Family of Missing FBI Agent Accuses Iran of Torture

WASHINGTON (CN) – Ten years ago, while visiting a resort island just off the coast of Iran, former FBI agent Robert Levinson disappeared.

Three weeks later, the Iranian government announced through its news outlet that it had detained Levinson but planned to release him soon. Since then, the only times Levinson’s wife and seven children have seen him are in hostage-style videos allegedly meant to build up a ruse that the Iranian government had nothing to do with his capture.

Now, after more than a decade of watching U.S. officials negotiate back and forth with Iran to no avail, Levinson’s family has filed a federal lawsuit seeking to make Iran pay for their emotional distress.

“To deprive a prisoner of any contact with his family or his homeland for ten years constitutes psychological torture,” the family claims in the 14-page complaint filed Tuesday in Washington, D.C., federal court. “To deprive the prisoner’s family of any contact with him as well as any knowledge of his status, his whereabouts or his well-being is wanton cruelty. The Levinson family has suffered grievously from these actions and continues to suffer.”

The Levinsons say Robert’s disappearance stole the center from their “close knit and loving family,” as he has missed weddings, graduations and even his young grandson’s battle with cancer.

“In order to maintain its false story, Iran has held Robert Levinson incommunicado,” the lawsuit states. “As a result, for the last ten years he has had no contact with the outside world, including the government of the United States and most importantly, his wife and seven children. The only persons with whom Robert Levinson had contact with since March of 2007 are his captors.”

The family has also been forced to read death threats and watch random videos showing Robert “pleading for his life,” which they say is part of an attempt to make it look like some entity other than Iran is holding their patriarch.

One such video was attached to an email demanding $3 million, though the people who sent the family the message gave them no way to comply with the demand, according to the complaint.

“The threatening messages, along with the video and photographs described above, were enormously disturbing to the Levinson family,” the complaint states. “They were intended to and did create significant emotional trauma in the entire family.”

The Levinsons have looked on as the United Nations Human Rights Council and the United States government have pressured Iran to release Robert.

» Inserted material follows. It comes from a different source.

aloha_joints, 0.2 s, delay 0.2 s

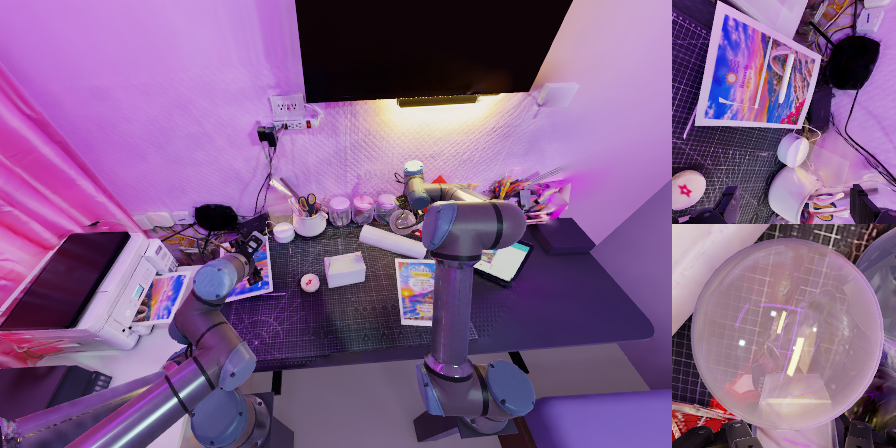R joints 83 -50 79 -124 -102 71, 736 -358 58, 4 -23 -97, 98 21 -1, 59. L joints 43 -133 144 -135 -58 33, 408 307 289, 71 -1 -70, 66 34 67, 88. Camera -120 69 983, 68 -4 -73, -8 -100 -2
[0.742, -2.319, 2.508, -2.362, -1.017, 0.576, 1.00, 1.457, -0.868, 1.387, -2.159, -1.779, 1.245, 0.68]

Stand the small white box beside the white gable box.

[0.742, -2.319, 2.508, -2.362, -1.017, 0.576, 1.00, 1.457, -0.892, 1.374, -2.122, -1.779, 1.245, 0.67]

Sometimes his release has seemed within reach, according to the complaint, including once in October 2011 when Iran offered to turn over Levinson in exchange for a postponement of an international report on Iran’s nuclear program.

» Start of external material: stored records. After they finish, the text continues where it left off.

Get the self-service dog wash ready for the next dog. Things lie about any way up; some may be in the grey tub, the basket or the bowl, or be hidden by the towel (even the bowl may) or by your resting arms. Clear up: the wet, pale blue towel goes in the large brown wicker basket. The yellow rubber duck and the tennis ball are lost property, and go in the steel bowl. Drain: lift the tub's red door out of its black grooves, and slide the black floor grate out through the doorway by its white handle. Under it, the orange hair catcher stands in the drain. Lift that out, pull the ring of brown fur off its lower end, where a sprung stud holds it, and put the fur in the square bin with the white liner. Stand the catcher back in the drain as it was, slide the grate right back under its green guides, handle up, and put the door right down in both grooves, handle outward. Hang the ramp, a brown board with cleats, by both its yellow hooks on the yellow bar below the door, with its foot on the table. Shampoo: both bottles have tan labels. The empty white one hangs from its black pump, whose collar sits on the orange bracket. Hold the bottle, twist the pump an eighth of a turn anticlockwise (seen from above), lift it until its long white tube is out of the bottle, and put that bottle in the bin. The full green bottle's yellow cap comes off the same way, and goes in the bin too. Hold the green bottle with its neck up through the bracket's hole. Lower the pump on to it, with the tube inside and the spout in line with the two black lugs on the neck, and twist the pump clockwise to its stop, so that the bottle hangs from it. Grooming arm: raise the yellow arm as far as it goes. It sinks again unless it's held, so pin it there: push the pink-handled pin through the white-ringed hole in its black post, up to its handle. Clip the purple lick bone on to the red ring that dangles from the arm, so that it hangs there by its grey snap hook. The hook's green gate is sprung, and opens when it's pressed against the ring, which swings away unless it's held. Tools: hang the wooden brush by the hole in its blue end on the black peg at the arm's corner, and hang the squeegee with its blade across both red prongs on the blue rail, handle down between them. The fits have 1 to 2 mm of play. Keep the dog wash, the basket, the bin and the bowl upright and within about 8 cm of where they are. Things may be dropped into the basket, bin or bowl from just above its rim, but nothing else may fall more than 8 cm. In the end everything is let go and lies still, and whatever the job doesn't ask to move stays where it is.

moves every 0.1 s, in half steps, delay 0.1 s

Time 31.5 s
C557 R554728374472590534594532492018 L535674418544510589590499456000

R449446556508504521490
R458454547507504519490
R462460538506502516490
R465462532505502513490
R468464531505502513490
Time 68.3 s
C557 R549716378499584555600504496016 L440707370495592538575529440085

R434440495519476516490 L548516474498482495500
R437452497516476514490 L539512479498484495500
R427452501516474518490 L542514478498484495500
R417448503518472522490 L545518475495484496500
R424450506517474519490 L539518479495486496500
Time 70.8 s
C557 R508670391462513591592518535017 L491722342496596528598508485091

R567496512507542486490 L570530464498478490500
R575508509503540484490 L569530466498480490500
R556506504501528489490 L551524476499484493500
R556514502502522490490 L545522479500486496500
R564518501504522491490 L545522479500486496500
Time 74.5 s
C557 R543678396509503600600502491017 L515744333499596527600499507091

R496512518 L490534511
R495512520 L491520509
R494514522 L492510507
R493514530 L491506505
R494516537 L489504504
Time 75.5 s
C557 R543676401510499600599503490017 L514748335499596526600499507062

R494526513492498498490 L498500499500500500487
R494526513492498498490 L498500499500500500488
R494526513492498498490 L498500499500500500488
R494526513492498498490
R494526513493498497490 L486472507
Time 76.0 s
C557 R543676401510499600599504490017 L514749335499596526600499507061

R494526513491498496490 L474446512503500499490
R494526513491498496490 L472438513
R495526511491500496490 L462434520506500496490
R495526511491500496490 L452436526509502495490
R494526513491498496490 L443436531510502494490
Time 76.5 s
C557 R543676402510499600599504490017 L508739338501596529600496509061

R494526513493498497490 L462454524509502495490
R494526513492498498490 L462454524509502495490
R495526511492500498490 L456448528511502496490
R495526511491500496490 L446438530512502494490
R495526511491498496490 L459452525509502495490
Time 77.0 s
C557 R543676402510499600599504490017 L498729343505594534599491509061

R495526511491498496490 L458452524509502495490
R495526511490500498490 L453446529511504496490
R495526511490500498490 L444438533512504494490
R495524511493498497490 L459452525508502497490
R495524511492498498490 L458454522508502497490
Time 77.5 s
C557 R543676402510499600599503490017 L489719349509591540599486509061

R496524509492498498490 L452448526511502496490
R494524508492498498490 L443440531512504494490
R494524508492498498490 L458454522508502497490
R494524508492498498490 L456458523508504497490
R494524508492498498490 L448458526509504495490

Robert’s children say they have even traveled to Iran to talk directly with the Iranian government about their father’s release.

Represented by James Byram Jr., an attorney with the Alabama firm Balch Bingham, Levinson’s wife Christine and their seven children are suing Iran under the Foreign Sovereign Immunities Act’s terrorism exemption, which allows U.S. citizens to sue states that support terrorism or torture.

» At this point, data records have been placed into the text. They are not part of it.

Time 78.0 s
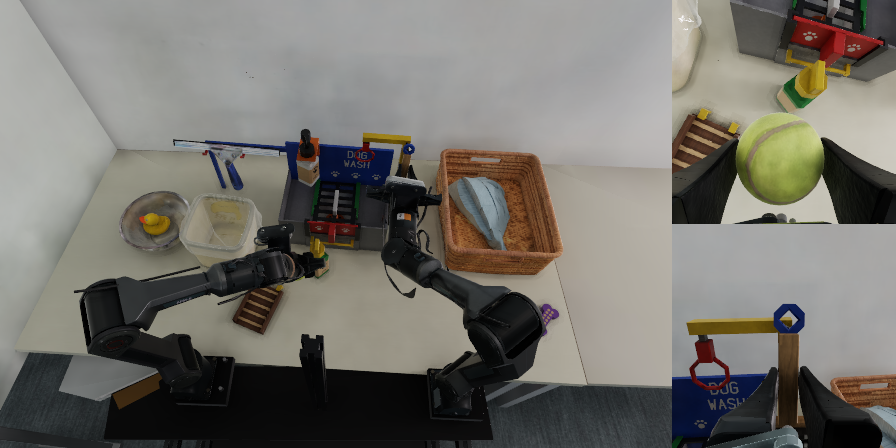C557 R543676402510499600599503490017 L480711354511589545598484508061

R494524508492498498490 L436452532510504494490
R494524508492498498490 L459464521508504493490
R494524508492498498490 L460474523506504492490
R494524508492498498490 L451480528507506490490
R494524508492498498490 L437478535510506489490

They seek an unspecified amount of compensatory and punitive damages.

Byram did not respond to a request for comment sent Wednesday afternoon.

A statement from the Levinson family on the website www.helpboblevinson.com asks the question, “When is enough enough?

“It has been 10 years since Robert Levinson, our amazing husband, father and grandfather, was arrested on Kish Island, Iran, and imprisoned. For 10 years the government of Iran has been allowed to dodge and weave every time it was asked to come clean about what happened to Bob and send him home,” the family said. “Where is the outrage of this treatment of an American citizen? For 10 years, over and over and over again, two U.S. Presidents abandoned him, a lifelong public servant. Even Bob’s government co-workers and their bosses – they know who they are – ran away when he disappeared, to their lasting shame. Ten years is beyond enough.”